Franz Kafka has long lived in the New York imagination, from the émigré publishers who championed his work in the 1940s, to the Greenwich Village intellectuals who read him through an anti-totalitarian lens during the Cold War, to the contemporary novelists, visual artists, playwrights, translators, and composers who have continued to return to and reinterpret his life and writings in recent years. And of course, “New Jork,” as he occasionally spelled it, figured prominently in Kafka’s imagination, particularly in the posthumously published novel Amerika.

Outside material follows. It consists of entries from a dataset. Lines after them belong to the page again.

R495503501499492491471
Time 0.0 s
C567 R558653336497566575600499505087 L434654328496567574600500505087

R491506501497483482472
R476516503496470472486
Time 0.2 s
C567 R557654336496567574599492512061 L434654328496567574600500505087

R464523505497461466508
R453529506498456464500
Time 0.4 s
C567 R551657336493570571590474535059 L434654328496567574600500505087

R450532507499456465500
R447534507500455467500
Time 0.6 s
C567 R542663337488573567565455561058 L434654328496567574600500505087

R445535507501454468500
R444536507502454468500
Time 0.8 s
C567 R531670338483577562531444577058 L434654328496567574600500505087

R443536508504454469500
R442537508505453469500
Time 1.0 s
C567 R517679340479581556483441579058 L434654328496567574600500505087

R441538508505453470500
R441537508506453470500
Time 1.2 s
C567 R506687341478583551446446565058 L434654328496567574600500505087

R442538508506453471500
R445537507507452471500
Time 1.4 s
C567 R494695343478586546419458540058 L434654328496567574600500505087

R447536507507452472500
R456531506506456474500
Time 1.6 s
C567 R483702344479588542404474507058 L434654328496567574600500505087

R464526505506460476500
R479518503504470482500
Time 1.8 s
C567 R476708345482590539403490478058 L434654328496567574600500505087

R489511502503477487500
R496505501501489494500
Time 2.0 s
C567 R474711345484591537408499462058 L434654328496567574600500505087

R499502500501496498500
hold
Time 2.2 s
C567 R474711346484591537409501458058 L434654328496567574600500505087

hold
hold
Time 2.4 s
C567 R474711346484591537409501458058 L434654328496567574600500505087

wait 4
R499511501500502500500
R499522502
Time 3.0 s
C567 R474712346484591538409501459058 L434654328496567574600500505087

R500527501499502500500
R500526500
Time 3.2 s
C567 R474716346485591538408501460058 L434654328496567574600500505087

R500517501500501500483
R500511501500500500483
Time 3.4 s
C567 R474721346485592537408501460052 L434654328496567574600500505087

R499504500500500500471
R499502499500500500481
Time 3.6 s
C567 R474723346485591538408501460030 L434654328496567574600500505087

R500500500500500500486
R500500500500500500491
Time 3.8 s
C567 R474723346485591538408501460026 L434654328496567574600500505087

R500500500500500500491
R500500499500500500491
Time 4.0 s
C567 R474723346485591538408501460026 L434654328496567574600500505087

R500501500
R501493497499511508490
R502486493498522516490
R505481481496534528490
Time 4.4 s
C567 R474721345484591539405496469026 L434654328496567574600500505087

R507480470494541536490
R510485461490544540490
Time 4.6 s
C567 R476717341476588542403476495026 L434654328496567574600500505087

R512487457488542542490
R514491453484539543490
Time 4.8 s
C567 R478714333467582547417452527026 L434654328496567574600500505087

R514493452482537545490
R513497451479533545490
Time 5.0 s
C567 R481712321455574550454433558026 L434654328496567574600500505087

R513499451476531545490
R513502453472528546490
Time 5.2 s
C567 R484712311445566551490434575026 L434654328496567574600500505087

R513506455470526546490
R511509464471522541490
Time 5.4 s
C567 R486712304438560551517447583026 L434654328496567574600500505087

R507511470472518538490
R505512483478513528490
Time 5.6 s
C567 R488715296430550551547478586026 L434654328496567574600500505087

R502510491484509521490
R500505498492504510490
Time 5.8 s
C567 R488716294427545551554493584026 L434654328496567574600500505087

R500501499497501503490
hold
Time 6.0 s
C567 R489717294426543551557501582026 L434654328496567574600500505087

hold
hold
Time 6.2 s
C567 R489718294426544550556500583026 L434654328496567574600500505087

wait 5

“A Report to an Academy”: Student Responses to Kafka
4:30-6:00pm

Just as the ape Red Peter subverts the nature of an academic talk in “A Report to an Academy,” we invite graduate students from the CUNY Graduate Center and SUNY-New Paltz to respond to the themes and materials in the exhibition in new and subversive ways. Students will give 10-minute presentations of their responses at the CUNY Graduate Center. Presentations will be followed by a chance for discussion between the presenters and Q&A with the audience.

Translating Kafka: A Roundtable
6:30-8:30pm

The translators Susan Bernofsky, Ross Benjamin, and Shelley Frisch will discuss Kafka and translation, moderated by scholar Michelle Woods. The panel will address the history of translations of Kafka’s work into English and other languages, specific features of his use of language, his response to translated works as a reader, and their own experiences in their recent translations of The Metamorphosis, the Diaries, the Aphorisms, and Reiner Stach’s definitive three-volume biography of Kafka.

This symposium at the CUNY Graduate Center is in celebration and conjunction with the exhibition “Franz Kafka” at the Morgan Library & Museum on view November 22, 2024 through April 13, 2025. This symposium is organized and co-sponsored by the Morgan Library & Museum, the Center for the Humanities at the CUNY Graduate Center, the Goethe-Institut, and SUNY New Paltz.